Entre el grupo de tuchuks estaba, sin montura, el joven Harold, al que Hereena había insultado tan agriamente mientras ambos asistían a nuestro desafío con Conrad y Albrecht. Llevaba armas, pero no podía luchar en este tipo de confrontaciones, pues se requiere tener cierta categoría, y solamente se permite la participación de guerreros de mucha reputación. Cabría decir también que sin la Cicatriz del Coraje un tuchuk no tiene derecho a cortejar a una mujer libre, ni poseer un carro, o más de cinco boskos y tres kaiilas. Por lo tanto, se puede decir que la Cicatriz del Coraje tiene un valor tanto social y económico como militar.
—Tienes razón —dijo Kamchak levantándose sobre sus estribos—. Los primeros son los guerreros.
Efectivamente, los guerreros se acercaban sobre sus tharlariones en una larga procesión. El sol que caía sobre las Llanuras de las Mil Estacas se reflejaba en sus cascos, en sus largas lanzas de tharlarión y en los repujados del metal de sus escudos ovalados, tan diferentes a los escudos redondos que se emplean en la mayoría de las ciudades goreanas. Podía oír retumbar a los dos tambores de tharlarión, que como el latido de un corazón, iban marcando la cadencia de la marcha. Tras los tharlariones caminaban otros hombres de armas, a los que seguían algunos ciudadanos de Turia y también buhoneros y músicos, todos ellos atraídos por los juegos.
En las mismas alturas de las murallas de Turia podía distinguir el ondear de las banderas y pendones. Sobre esas murallas se veía a mucha gente, y supongo que muchos usarían las largas lentes de la Casta de los Constructores para observar el terreno de la contienda.

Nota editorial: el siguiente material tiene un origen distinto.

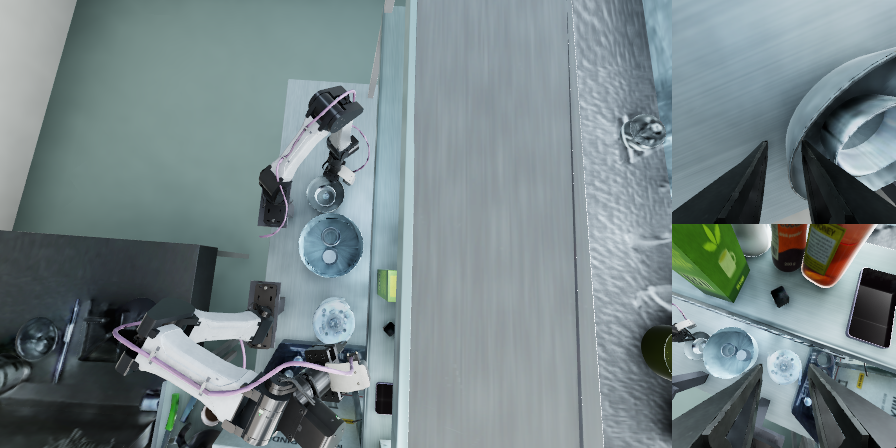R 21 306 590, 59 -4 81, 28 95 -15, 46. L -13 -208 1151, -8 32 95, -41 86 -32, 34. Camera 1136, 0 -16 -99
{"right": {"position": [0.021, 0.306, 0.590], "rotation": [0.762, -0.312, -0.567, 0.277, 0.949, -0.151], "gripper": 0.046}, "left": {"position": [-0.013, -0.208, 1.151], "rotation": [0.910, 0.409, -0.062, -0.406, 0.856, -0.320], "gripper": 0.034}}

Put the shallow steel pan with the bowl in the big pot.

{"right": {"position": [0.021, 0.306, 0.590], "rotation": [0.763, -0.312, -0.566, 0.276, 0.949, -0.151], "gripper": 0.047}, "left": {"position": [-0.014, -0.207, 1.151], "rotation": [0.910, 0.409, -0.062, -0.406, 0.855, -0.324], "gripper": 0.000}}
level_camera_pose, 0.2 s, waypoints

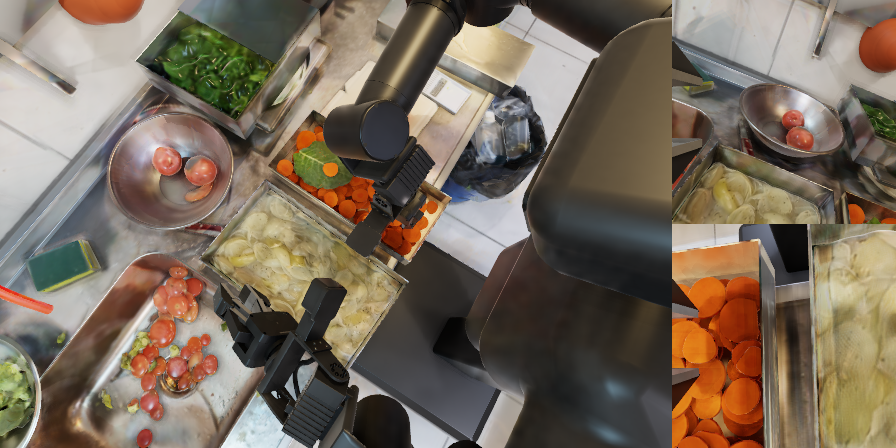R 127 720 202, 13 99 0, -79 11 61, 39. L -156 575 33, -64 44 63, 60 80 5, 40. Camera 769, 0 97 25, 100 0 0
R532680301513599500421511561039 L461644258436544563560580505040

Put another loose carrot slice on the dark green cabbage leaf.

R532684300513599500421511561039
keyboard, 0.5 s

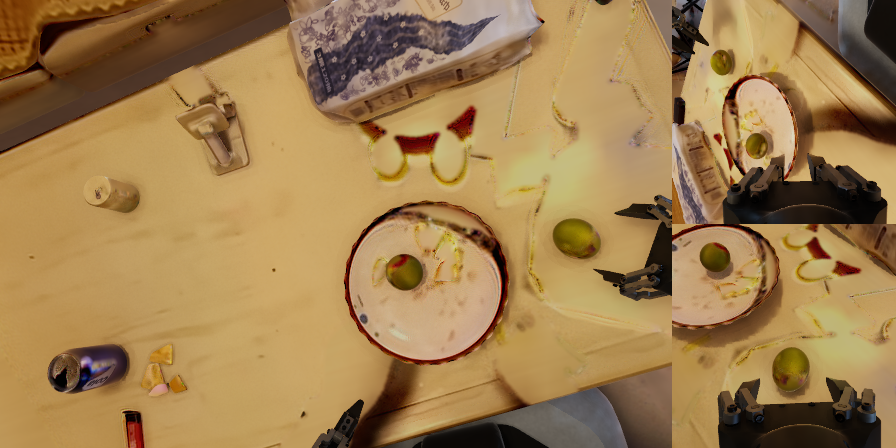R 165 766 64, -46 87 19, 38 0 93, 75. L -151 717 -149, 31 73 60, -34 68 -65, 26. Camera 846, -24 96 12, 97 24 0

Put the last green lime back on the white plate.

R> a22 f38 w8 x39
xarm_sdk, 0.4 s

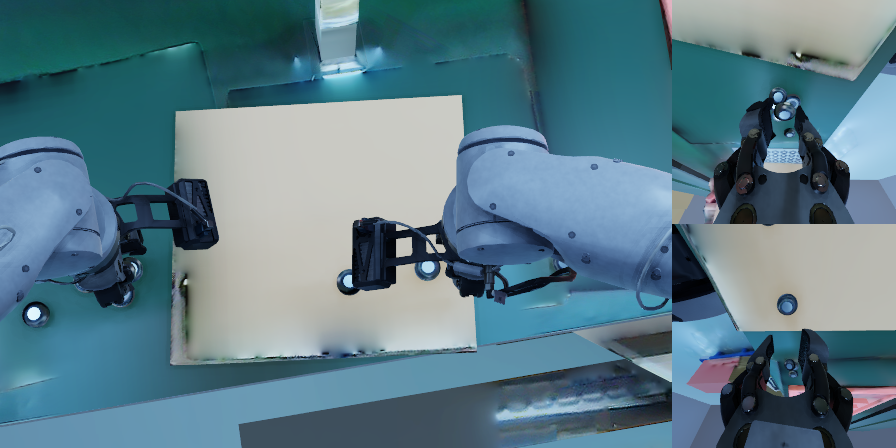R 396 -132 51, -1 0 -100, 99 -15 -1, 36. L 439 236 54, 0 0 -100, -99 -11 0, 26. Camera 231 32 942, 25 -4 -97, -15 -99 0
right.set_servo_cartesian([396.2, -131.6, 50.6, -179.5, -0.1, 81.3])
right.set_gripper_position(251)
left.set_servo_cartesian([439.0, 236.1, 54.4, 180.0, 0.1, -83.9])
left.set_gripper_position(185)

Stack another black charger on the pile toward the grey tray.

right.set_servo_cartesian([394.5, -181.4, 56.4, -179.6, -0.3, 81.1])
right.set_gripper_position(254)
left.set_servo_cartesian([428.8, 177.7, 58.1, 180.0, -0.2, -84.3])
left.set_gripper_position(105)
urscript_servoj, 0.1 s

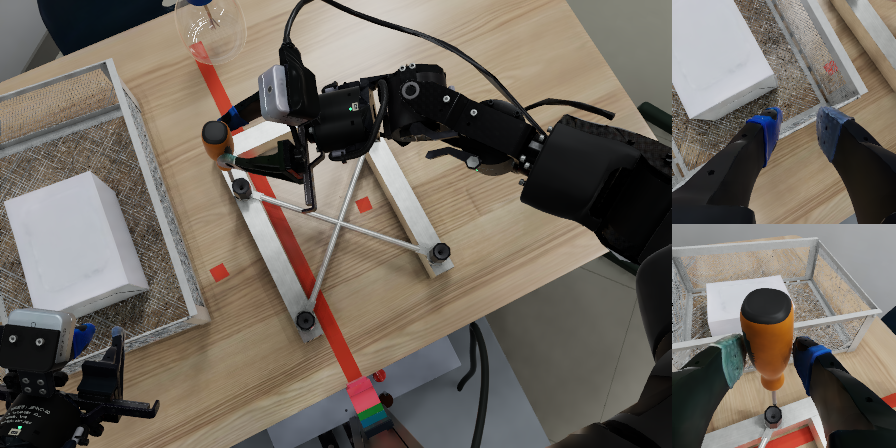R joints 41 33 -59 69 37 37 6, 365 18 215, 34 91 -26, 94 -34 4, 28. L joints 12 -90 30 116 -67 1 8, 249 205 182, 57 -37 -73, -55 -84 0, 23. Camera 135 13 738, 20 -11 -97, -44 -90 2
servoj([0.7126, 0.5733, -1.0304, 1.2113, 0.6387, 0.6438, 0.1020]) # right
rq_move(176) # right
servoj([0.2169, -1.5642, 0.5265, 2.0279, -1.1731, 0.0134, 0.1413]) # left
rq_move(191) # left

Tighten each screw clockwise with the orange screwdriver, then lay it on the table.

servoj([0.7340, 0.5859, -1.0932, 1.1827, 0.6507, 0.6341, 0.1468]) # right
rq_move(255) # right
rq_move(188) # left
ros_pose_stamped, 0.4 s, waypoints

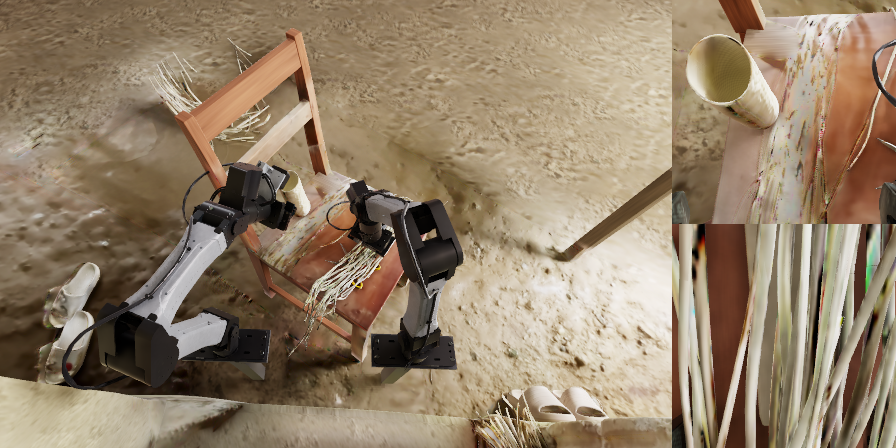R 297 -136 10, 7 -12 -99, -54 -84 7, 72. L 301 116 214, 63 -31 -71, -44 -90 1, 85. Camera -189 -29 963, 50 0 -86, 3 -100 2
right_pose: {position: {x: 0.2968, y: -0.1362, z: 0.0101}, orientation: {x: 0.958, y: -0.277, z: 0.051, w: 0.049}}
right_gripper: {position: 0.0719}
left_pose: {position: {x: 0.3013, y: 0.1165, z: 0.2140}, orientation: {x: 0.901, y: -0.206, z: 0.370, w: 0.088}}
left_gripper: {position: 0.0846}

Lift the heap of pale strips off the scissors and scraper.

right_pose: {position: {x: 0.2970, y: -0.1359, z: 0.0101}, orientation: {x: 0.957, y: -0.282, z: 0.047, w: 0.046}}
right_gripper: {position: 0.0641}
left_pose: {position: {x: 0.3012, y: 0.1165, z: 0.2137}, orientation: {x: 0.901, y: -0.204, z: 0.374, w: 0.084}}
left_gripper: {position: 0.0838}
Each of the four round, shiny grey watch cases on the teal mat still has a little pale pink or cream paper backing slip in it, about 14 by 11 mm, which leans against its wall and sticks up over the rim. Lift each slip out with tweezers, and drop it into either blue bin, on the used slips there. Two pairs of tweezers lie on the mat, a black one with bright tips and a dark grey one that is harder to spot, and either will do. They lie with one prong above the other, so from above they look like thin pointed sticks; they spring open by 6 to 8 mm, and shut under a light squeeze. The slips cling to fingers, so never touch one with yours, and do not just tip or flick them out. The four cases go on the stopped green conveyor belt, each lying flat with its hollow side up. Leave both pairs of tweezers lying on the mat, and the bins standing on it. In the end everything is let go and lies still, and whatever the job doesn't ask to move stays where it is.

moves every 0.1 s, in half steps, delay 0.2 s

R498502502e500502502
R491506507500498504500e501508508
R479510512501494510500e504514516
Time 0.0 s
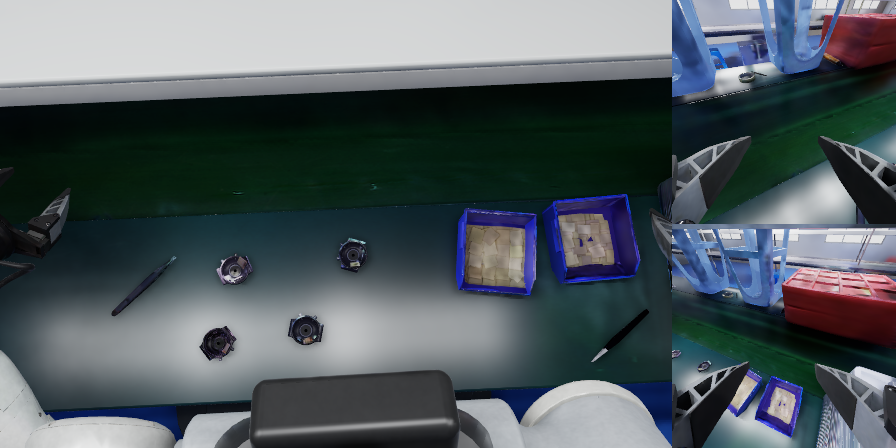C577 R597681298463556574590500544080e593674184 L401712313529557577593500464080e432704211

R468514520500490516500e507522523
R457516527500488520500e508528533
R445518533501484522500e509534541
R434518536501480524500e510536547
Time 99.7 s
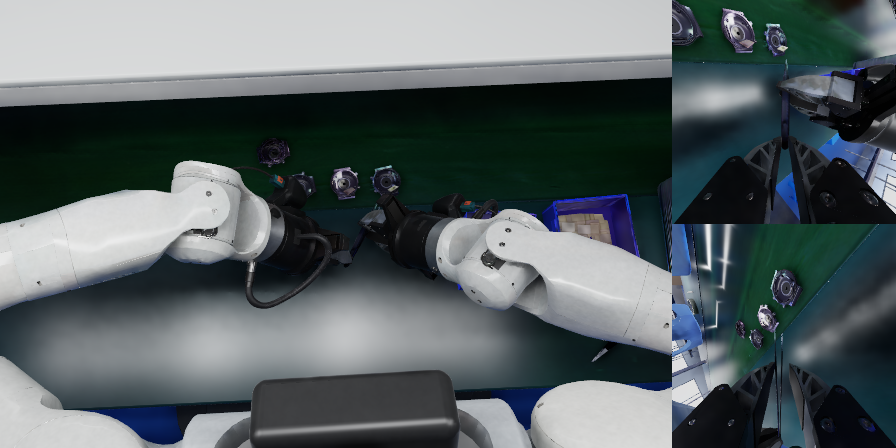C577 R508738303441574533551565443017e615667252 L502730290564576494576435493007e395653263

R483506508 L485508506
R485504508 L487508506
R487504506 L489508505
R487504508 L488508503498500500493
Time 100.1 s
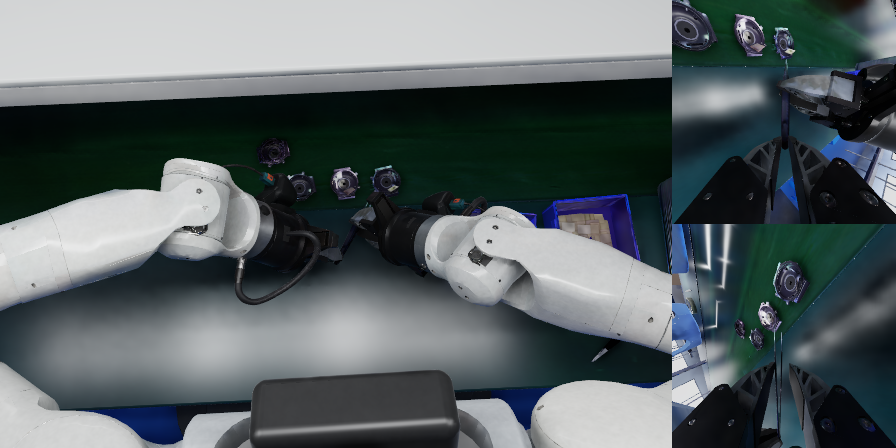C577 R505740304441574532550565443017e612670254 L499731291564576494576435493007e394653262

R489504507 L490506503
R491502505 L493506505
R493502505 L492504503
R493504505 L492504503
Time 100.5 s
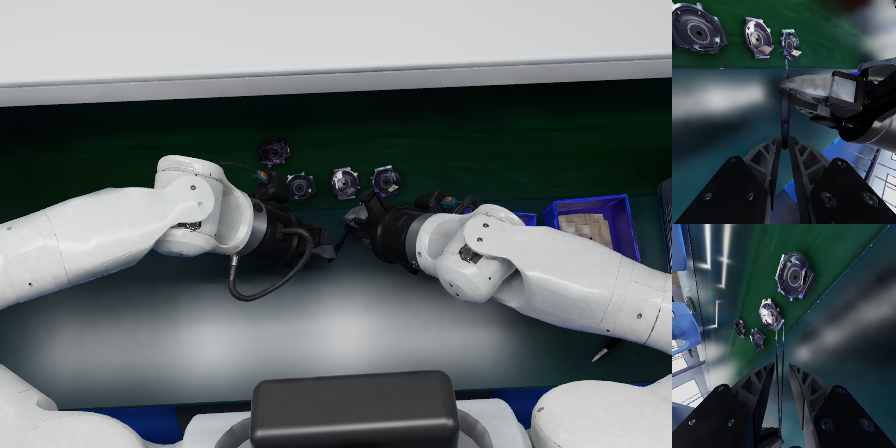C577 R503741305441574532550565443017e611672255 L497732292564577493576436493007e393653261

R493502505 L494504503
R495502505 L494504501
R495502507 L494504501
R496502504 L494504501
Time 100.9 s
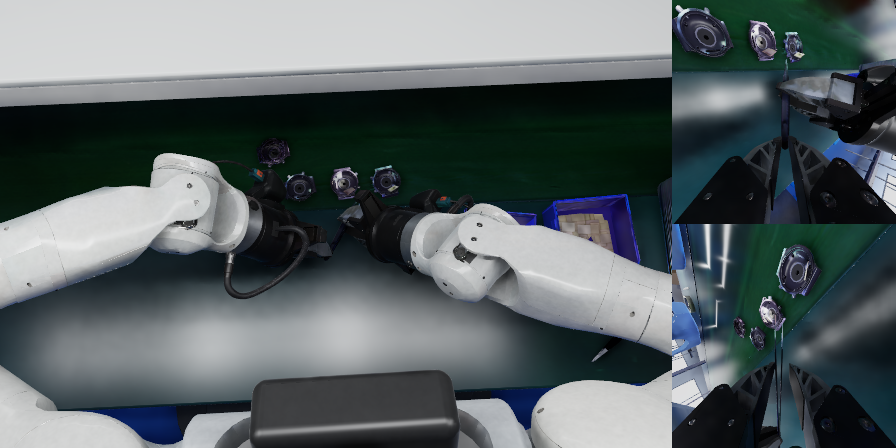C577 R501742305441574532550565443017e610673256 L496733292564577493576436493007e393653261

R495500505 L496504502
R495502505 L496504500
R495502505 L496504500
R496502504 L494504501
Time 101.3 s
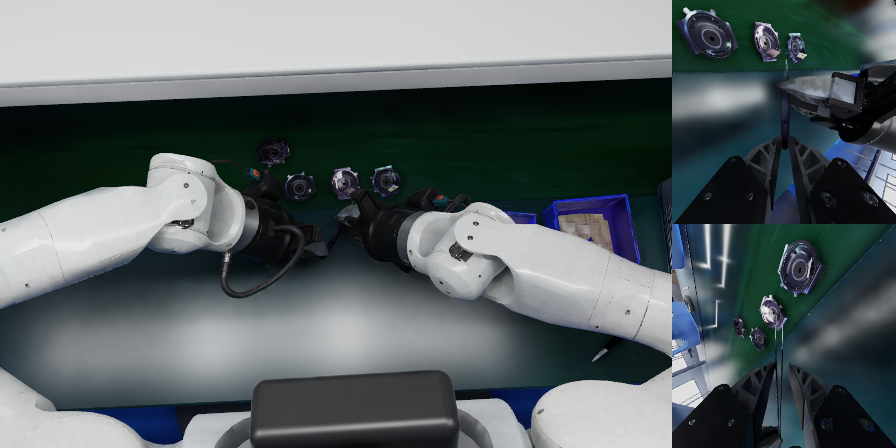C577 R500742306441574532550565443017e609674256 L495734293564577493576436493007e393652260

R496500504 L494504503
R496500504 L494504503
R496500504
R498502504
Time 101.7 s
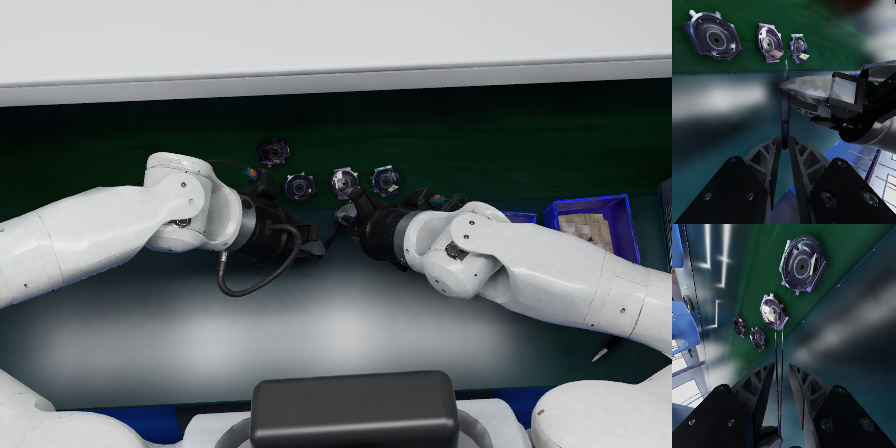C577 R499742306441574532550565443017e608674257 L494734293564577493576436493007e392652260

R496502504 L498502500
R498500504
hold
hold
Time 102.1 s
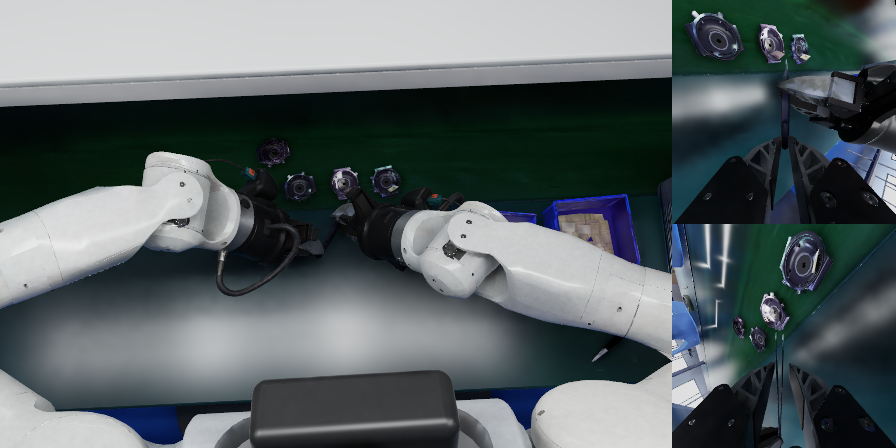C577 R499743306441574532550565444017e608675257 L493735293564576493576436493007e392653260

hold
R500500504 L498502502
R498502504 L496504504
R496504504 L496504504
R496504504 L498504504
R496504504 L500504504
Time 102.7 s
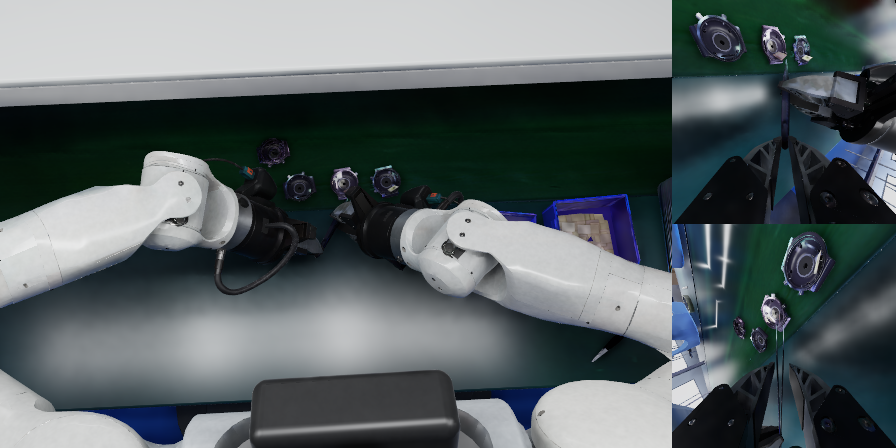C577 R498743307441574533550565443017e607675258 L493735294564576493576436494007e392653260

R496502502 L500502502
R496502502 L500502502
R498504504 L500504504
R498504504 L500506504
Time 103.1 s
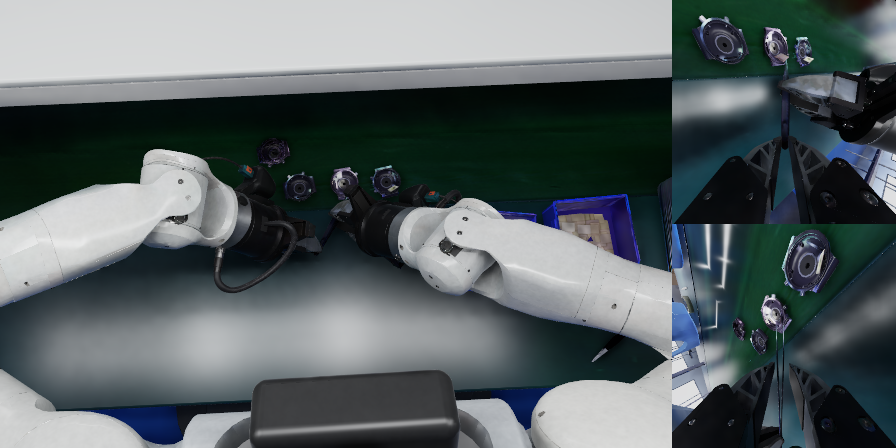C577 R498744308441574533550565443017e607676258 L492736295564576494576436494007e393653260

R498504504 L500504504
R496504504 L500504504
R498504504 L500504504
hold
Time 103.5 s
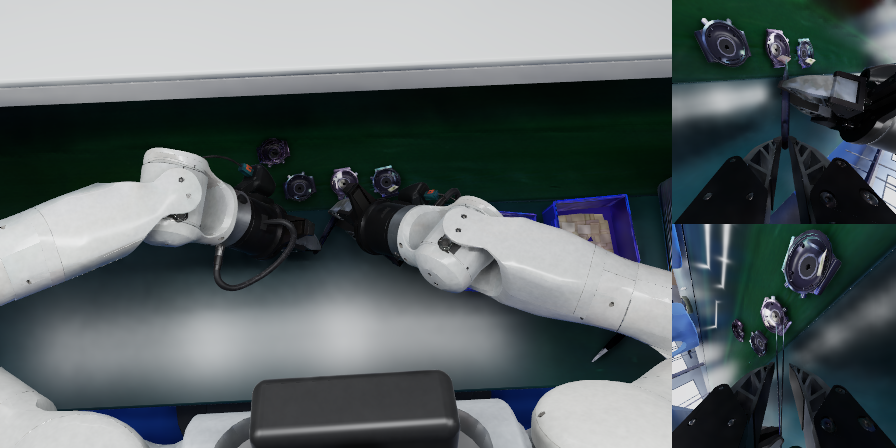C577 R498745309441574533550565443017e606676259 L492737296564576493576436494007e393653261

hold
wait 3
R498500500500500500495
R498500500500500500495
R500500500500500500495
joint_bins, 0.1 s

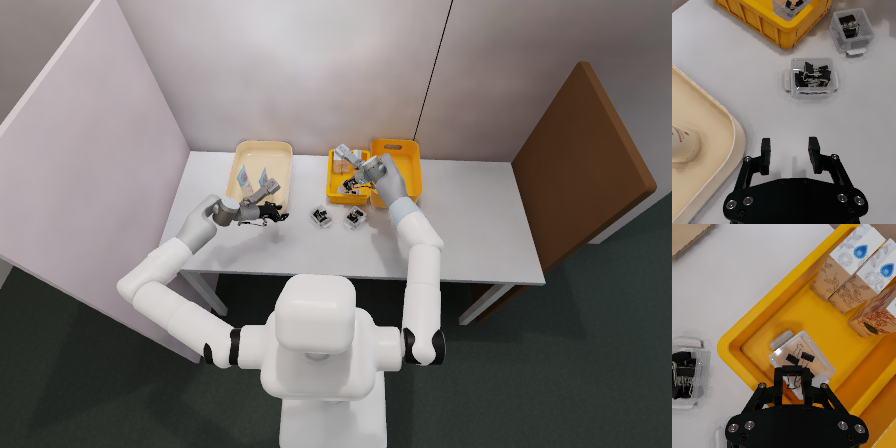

Los guerreros de Turia extendieron su formación disponiéndose a lo largo de la línea de estacas. Finalmente cubrieron la misma distancia que éstas en una fila de cuatro o cinco hombres. En ese momento se detuvieron, y tan pronto como lograron apaciguar a sus centenares de pesados tharlariones para ponerlos en la formación correcta, una lanza empenachada se inclinó, y los tambores hicieron una señal. Inmediatamente bajaron las lanzas todos los jinetes turianos, y con un grito hicieron que aquellas hordas de tharlariones se lanzaran a correr, gruñendo y silbando, en nuestra dirección, mientras la cadencia de los tambores aumentaba.
—¡Traición! —grité.
Sabía que no había nada viviente sobre la superficie de Gor que pudiese resistir el impacto de una carga de tharlariones.
Elizabeth Cardwell se puso a gritar y ocultó la cara en las manos.
Observé con sorpresa que los guerreros de los Pueblos del Carro no le prestaban demasiada atención a la avalancha bestial que se nos estaba echando encima. Algunos incluso seguían regateando con los buhoneros, y otros continuaban con sus charlas.
Hice girar a mi kaiila en busca de Elizabeth Cardwell. Si permanecía en pie sobre aquel terreno, lo más probable era que la matasen antes de que la carga de tharlariones hubiese cruzado nuestra línea de estacas. La vi derecha frente a los tharlariones que se acercaban, con las manos tapándole la cara y como paralizada por el terror. Me incliné sobre mi silla e hice que mi kaiila avanzara un poco para recoger a la muchacha y subirla a mi montura. Así, por lo menos podríamos intentar escapar.
—¿Traición? —preguntó Kamchak, incrédulo.
Volví a incorporarme y vi que las líneas de lanceros detenían violentamente a los tharlariones en su loca carrera, con lo que esos grandes animales desgarraban la superficie del terreno entre silbidos y gritos. Finalmente quedaron parados a unos quince metros por detrás de su línea de estacas.
—No ha sido más que una broma turiana —dijo Kamchak—. Valoran estos juegos tanto como nosotros, y no cometerían la tontería de echarlos a perder.